LISP Working Group                                    A. Rodriguez-Natal
Internet-Draft                                             Cisco Systems
Intended status: Experimental                       A. Cabellos-Aparicio
Expires: April 8, 2021                 Technical University of Catalonia
                                                               S. Barkai
                                                              Nexar Inc.
                                                              V. Ermagan
                                                                  Google
                                                                D. Lewis
                                                                F. Maino
                                                           Cisco Systems
                                                            D. Farinacci
                                                             lispers.net
                                                         October 5, 2020


                   LISP support for Multi-Tuple EIDs
             draft-rodrigueznatal-lisp-multi-tuple-eids-10

Abstract

   This document describes extensions for LISP to support EIDs based on
   tuples of multiple elements.

Status of This Memo

   This Internet-Draft is submitted in full conformance with the
   provisions of BCP 78 and BCP 79.

   Internet-Drafts are working documents of the Internet Engineering
   Task Force (IETF).  Note that other groups may also distribute
   working documents as Internet-Drafts.  The list of current Internet-
   Drafts is at https://datatracker.ietf.org/drafts/current/.
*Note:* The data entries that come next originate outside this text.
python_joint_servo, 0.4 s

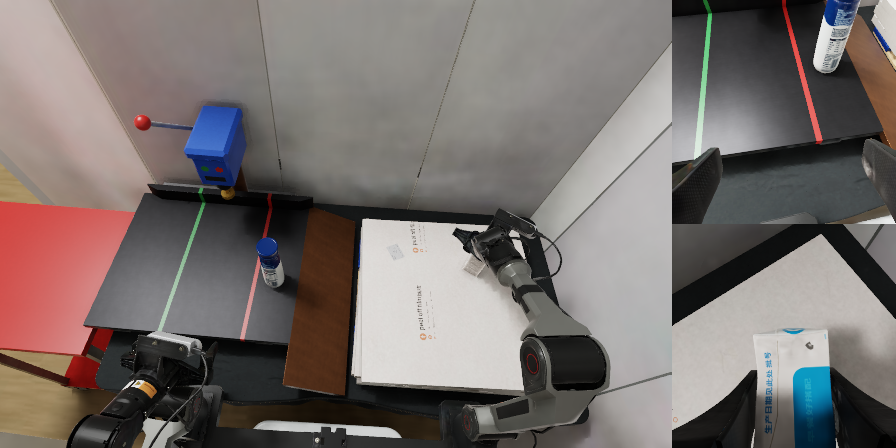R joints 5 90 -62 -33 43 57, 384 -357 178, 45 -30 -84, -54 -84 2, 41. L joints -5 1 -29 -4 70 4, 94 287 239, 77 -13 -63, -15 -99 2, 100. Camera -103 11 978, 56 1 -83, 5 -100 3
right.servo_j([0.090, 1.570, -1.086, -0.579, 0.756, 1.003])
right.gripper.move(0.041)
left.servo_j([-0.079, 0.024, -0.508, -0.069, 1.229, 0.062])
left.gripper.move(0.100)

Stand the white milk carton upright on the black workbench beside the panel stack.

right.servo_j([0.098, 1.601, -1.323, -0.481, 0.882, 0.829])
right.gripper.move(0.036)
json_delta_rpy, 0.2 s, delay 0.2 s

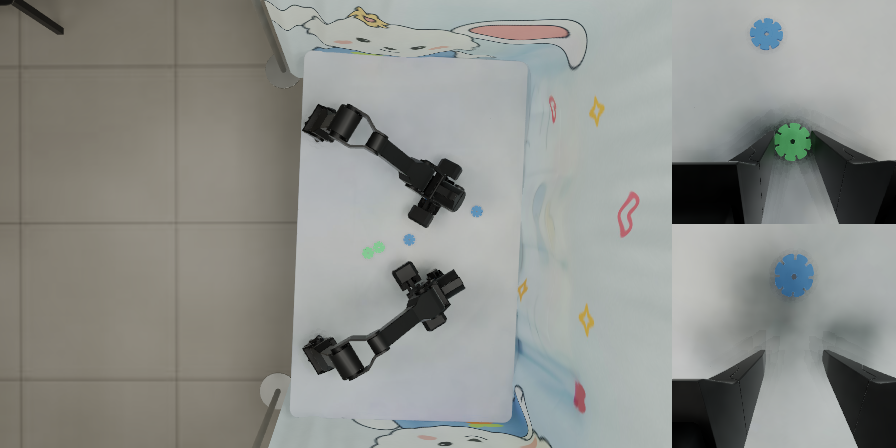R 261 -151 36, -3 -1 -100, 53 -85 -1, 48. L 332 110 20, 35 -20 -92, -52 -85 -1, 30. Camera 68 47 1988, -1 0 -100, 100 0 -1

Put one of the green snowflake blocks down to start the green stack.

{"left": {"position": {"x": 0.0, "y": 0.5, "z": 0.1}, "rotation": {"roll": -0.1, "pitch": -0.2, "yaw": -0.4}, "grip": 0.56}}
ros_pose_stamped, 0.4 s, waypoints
   Internet-Drafts are draft documents valid for a maximum of six months
   and may be updated, replaced, or obsoleted by other documents at any
   time.  It is inappropriate to use Internet-Drafts as reference
   material or to cite them other than as "work in progress."
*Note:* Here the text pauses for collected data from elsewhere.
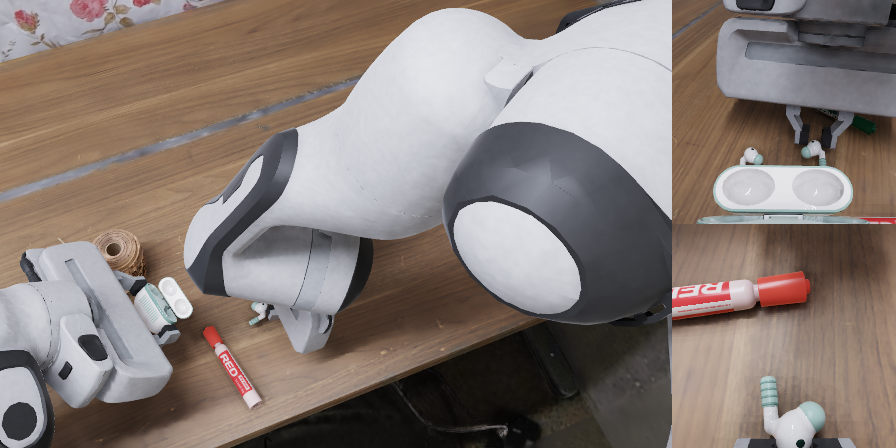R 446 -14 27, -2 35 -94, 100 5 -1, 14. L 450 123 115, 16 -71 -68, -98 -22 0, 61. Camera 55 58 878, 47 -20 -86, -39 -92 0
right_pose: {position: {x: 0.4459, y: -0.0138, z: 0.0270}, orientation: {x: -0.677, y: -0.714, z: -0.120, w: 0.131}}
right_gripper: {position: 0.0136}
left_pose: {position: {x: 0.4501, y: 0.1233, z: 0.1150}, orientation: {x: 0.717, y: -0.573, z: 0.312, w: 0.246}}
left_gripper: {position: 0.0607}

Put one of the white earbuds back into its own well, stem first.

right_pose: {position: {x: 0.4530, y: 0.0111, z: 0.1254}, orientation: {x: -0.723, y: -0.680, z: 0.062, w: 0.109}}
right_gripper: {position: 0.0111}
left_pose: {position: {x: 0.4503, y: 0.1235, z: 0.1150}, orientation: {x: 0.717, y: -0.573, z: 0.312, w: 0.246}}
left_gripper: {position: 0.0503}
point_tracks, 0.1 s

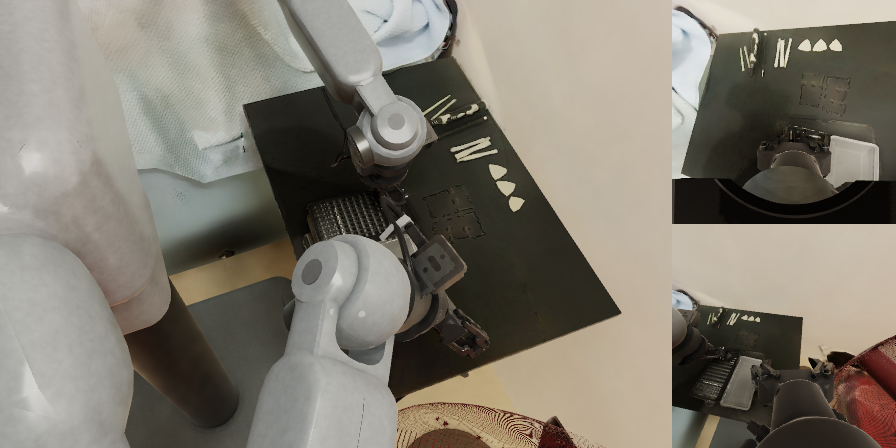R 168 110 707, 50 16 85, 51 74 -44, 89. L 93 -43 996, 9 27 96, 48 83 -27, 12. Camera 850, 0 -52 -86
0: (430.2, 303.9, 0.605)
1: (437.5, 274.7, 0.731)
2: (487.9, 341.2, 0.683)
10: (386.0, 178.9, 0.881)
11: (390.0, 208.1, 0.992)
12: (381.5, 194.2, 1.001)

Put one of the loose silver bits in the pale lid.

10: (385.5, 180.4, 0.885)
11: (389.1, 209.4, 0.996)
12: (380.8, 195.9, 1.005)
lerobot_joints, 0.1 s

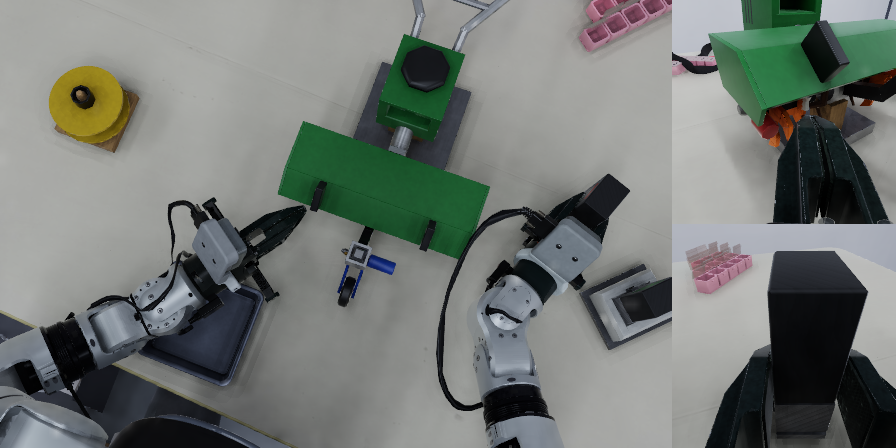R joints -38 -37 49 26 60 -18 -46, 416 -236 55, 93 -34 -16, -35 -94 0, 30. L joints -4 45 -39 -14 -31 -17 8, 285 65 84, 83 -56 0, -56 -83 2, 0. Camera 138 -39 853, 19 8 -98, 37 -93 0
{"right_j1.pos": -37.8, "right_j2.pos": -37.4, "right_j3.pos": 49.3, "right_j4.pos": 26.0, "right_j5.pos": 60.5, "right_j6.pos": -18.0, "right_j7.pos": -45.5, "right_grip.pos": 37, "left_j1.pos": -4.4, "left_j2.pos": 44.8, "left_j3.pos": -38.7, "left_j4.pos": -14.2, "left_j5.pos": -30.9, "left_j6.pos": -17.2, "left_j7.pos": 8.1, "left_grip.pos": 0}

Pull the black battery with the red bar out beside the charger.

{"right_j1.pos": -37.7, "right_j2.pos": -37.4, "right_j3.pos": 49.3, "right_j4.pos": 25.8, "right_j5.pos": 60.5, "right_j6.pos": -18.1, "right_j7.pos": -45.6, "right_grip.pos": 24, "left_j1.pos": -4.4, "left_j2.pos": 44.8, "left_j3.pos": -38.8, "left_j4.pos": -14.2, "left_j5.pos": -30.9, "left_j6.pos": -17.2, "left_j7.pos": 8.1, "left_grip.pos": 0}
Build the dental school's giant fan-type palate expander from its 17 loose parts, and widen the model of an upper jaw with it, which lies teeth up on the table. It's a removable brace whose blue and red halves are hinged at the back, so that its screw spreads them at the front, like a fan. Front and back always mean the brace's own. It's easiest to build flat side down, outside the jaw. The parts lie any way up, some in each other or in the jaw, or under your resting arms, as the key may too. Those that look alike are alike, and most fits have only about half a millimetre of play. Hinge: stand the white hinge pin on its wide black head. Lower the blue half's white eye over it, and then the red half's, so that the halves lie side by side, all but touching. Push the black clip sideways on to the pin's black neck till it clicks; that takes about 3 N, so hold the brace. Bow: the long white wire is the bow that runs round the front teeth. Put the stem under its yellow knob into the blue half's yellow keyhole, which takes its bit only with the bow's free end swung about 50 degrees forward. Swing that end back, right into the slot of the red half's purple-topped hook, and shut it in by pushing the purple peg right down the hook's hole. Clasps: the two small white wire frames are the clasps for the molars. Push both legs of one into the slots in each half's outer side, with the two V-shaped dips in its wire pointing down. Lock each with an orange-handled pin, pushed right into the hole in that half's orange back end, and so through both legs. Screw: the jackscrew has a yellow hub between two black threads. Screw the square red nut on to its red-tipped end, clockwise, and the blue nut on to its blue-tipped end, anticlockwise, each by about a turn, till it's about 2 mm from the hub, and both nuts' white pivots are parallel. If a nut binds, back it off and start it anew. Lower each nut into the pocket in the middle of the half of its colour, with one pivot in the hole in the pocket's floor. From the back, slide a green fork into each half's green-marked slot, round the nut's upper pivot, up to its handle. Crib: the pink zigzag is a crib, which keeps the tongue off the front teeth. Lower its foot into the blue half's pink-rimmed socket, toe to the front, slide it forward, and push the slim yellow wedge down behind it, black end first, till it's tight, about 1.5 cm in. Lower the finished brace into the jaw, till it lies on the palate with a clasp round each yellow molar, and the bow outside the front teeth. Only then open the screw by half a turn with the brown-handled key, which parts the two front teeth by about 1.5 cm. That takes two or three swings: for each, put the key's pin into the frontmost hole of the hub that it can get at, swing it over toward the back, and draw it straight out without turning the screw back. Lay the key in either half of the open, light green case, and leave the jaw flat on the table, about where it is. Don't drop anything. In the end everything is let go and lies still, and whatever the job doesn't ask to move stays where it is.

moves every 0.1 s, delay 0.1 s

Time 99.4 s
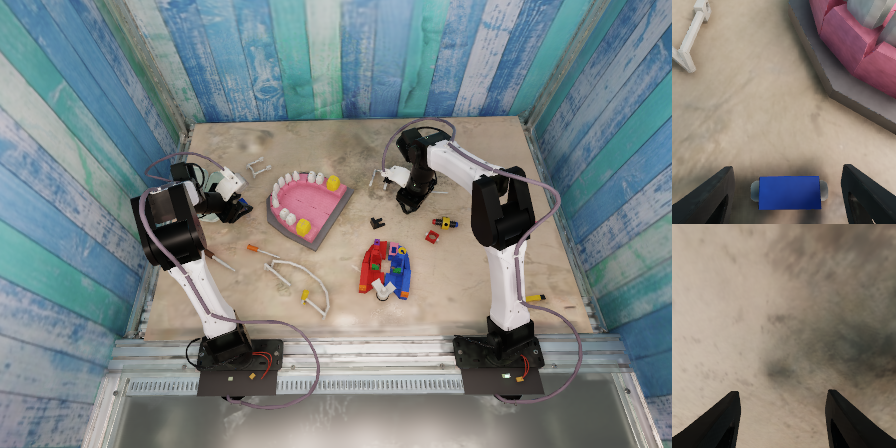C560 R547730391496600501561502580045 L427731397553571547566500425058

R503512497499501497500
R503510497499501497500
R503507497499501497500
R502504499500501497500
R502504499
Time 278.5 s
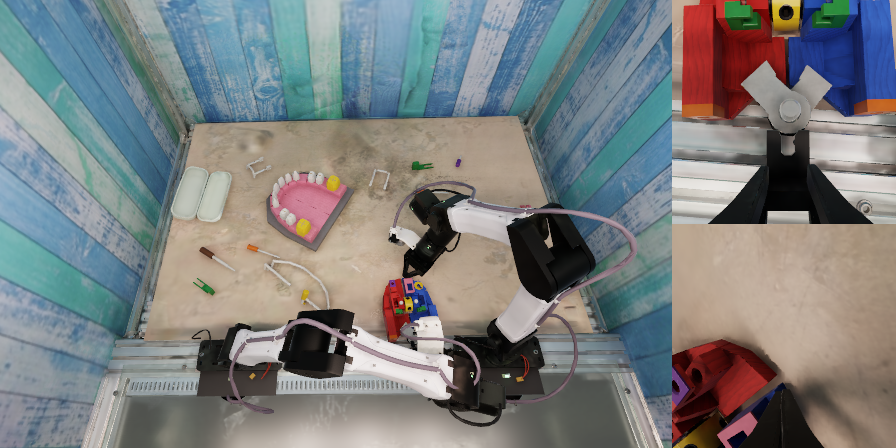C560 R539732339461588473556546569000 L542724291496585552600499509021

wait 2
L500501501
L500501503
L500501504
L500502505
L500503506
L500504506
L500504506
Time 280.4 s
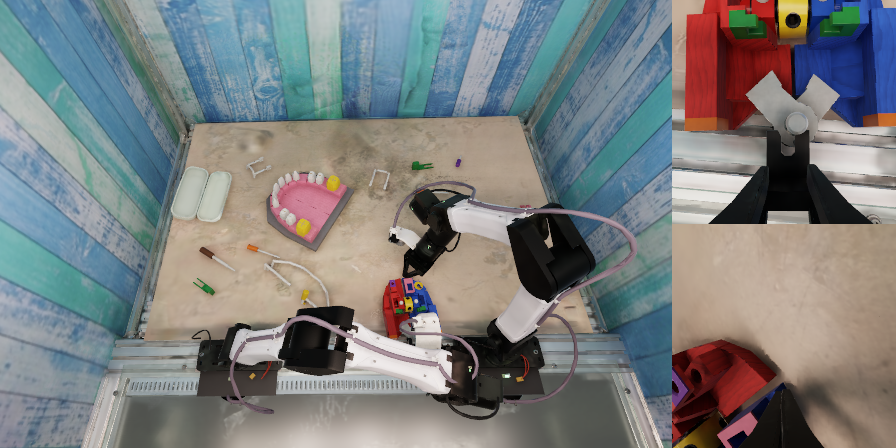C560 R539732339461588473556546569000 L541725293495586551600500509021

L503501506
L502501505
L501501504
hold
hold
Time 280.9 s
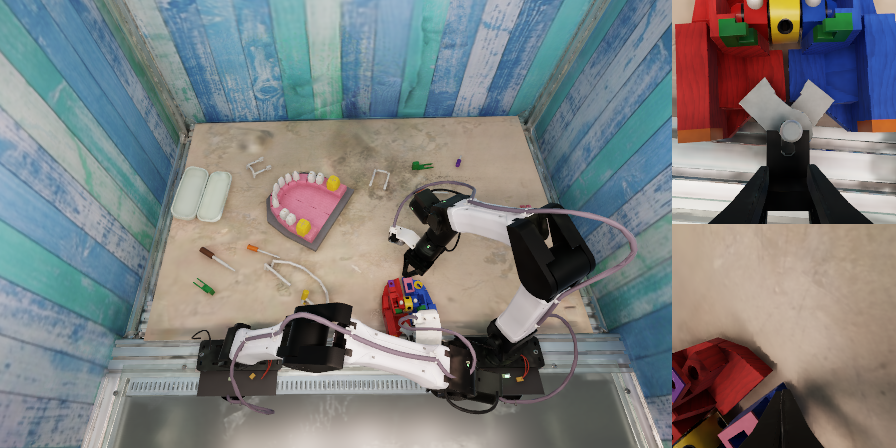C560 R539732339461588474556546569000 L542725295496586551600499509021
   This Internet-Draft will expire on April 8, 2021.

Copyright Notice

   Copyright (c) 2020 IETF Trust and the persons identified as the
   document authors.  All rights reserved.

   This document is subject to BCP 78 and the IETF Trust's Legal
   Provisions Relating to IETF Documents



Rodriguez-Natal, et al.   Expires April 8, 2021                 [Page 1]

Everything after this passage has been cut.